MobileLLM: Optimizing Sub-billion Parameter Language Models for On-Device Use Cases
๐ Abstract
The article discusses the growing need for efficient large language models (LLMs) on mobile devices, driven by increasing cloud costs and latency concerns. It focuses on designing top-quality LLMs with fewer than a billion parameters, a practical choice for mobile deployment. The article underscores the significance of model architecture for sub-billion scale LLMs, contrary to the prevailing belief emphasizing the pivotal role of data and parameter quantity.
๐ Q&A
[01] Improving Sub-billion Scale LLM Design
1. What are the key techniques explored in the article to build a strong baseline sub-billion scale LLM? The article explores four key techniques to build a strong baseline sub-billion scale LLM:
- Adopting SwiGLU feed-forward network (FFN)

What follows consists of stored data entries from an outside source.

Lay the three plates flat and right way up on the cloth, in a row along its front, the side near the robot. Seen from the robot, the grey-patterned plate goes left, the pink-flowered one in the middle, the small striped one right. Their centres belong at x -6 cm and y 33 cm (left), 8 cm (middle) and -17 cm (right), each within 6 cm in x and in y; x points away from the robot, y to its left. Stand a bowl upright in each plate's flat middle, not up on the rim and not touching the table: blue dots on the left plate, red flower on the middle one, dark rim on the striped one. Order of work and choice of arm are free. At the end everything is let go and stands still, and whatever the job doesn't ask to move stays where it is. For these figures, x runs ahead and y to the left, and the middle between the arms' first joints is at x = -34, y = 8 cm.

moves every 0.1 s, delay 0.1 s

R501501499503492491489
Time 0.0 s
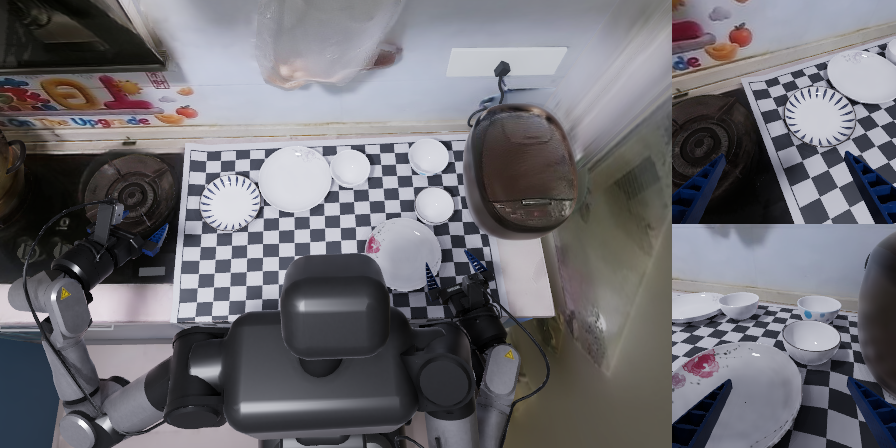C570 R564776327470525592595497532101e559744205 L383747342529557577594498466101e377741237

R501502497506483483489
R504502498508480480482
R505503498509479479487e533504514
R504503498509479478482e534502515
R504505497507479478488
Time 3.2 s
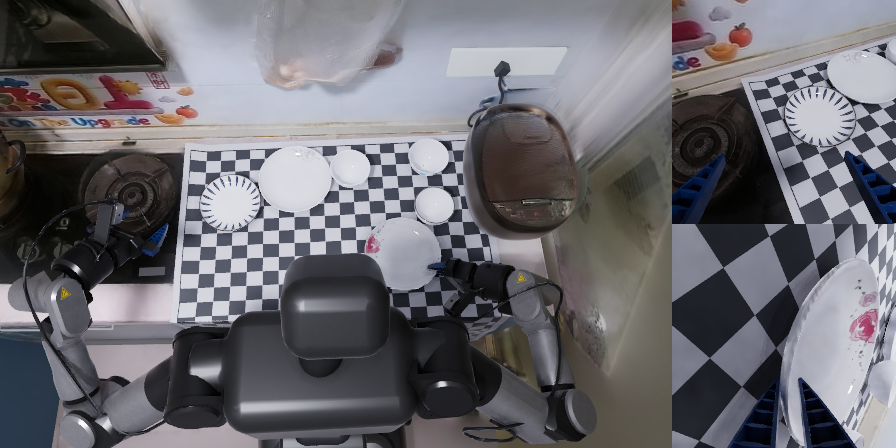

- Leveraging deep and thin architectures
- Revisiting embedding sharing methods
- Utilizing grouped-query attention mechanisms
2. How does the article demonstrate the importance of model depth over width for small LLMs? The article's experimental results consistently show that deeper and thinner models outperform their shallower and wider counterparts across various tasks, including zero-shot common sense reasoning, question answering, and reading comprehension. This finding challenges the prevailing belief that model performance is primarily determined by the number of parameters, the size of the training dataset, and the number of training iterations.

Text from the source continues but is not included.